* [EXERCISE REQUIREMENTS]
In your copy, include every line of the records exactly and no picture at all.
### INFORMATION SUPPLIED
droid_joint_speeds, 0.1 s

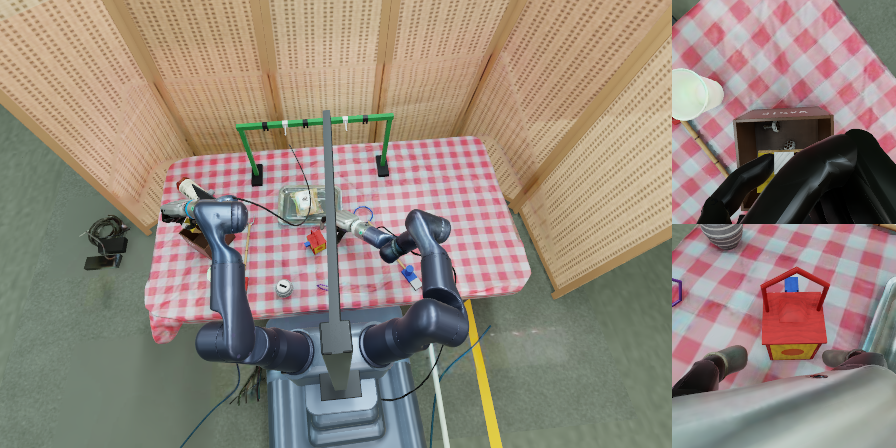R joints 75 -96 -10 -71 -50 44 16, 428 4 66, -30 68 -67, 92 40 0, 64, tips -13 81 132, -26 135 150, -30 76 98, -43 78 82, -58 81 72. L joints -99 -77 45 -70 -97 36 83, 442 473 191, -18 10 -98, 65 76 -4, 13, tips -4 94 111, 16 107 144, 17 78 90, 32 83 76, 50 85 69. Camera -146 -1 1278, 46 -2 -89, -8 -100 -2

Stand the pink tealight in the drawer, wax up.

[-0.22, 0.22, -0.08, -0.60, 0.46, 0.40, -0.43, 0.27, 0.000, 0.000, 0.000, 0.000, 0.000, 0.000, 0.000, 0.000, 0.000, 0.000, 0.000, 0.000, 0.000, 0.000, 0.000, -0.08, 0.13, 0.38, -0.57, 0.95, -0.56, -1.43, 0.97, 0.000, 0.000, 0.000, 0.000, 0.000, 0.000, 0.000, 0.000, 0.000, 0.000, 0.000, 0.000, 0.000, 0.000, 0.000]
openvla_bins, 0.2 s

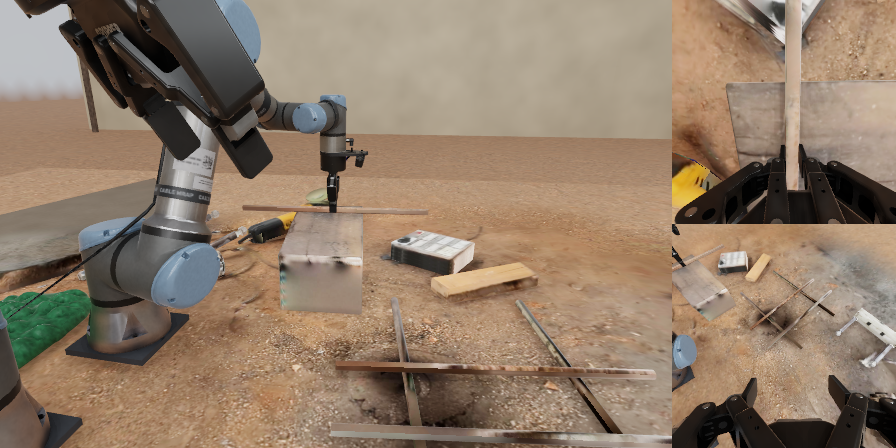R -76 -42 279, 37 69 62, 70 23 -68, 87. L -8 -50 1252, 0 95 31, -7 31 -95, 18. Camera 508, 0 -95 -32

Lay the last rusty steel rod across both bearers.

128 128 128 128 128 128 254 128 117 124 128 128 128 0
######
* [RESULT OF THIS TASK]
droid_joint_speeds, 0.1 s

R joints 75 -96 -10 -71 -50 44 16, 428 4 66, -30 68 -67, 92 40 0, 64, tips -13 81 132, -26 135 150, -30 76 98, -43 78 82, -58 81 72. L joints -99 -77 45 -70 -97 36 83, 442 473 191, -18 10 -98, 65 76 -4, 13, tips -4 94 111, 16 107 144, 17 78 90, 32 83 76, 50 85 69. Camera -146 -1 1278, 46 -2 -89, -8 -100 -2

Stand the pink tealight in the drawer, wax up.

[-0.22, 0.22, -0.08, -0.60, 0.46, 0.40, -0.43, 0.27, 0.000, 0.000, 0.000, 0.000, 0.000, 0.000, 0.000, 0.000, 0.000, 0.000, 0.000, 0.000, 0.000, 0.000, 0.000, -0.08, 0.13, 0.38, -0.57, 0.95, -0.56, -1.43, 0.97, 0.000, 0.000, 0.000, 0.000, 0.000, 0.000, 0.000, 0.000, 0.000, 0.000, 0.000, 0.000, 0.000, 0.000, 0.000]
openvla_bins, 0.2 s

R -76 -42 279, 37 69 62, 70 23 -68, 87. L -8 -50 1252, 0 95 31, -7 31 -95, 18. Camera 508, 0 -95 -32

Lay the last rusty steel rod across both bearers.

128 128 128 128 128 128 254 128 117 124 128 128 128 0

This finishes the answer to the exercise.